We usually assume row major format, but by making it into block-major format, we get perfect spatial locality because the addresses assigned to a thread are all consecutive. This leads to more efficient parallel code.

Abandon

I am wondering, is it complicated to store the matrix in the manner of right? And if the red block in the picture is a cache line, then the first three lines of P13 cannot fit into the two cache lines and there must be two points share lines with other blocks' points. Is that a mistake? If it is true, how can that be efficient?

taz

@Abandon To answer your first question, I think the diagram is a little confusing. In the blocked data layout on the right, consecutive memory addresses are indicated by the blue line, so I don't think you have to do strange indexing tricks to get the data in the blocked format. I think the idea is just to assign blocks that are consistent with how the data is laid out. For example, if we had an array of 16 students and each array element was a pointer to that student's array of 36 homework scores, we want to assign blocks to be each student (like the right), instead of an assignment (like the left) that uses a few homework scores from a few different students, which isn't smart for caching.

boba

The block major layout can be easily implemented in CUDA by using thread and block id's to map threads to an element in that block and having threads in a block cooperatively load that block's elements into shared memory.

tkli

I agree with @boba that the block major layout is basically built-in to the CUDA implementation precisely because of the block/thread organizational hierarchy. However, if we are doing grid solver, this creates potentially confusing code to communicate between blocks.

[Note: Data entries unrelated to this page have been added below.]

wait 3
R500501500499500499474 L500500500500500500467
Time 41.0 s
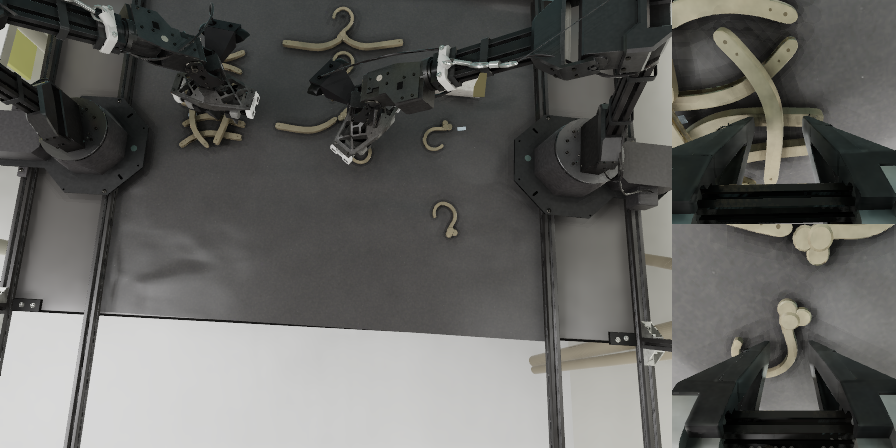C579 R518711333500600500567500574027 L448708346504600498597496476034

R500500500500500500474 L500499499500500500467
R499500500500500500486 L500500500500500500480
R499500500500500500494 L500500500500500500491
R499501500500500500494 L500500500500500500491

If we are not using CUDA, we are not necessarily in trouble. Block-major layout will work well with power-of-2 side lengths because then we can do bit manipulations to map i,j to A[i,j]. If not, I believe it will involve some modular arithmetic, but as long as we write and use a good abstraction for this i.e. get(A,i,j) we can keep our code fairly clean and readable.

POTUS

Do the P1-16s on the left diagram refer to processors? Can someone explain what the blue arrows symbolize in this case?

Firephinx

@POTUS yes the P1-16s refer to processors. The blue arrows symbolize how the consecutive memory addresses are laid out. On the left, the memory is laid out in row major order so like arr[0][0] would be next to arr[0][1] and so on. However on the right, the memory is laid out in block-major order, so arr[0][0][0][6] would be adjacent to arr[0][0][1][1] where the first two indices represent the block and the next two indices represent the row and column inside the block.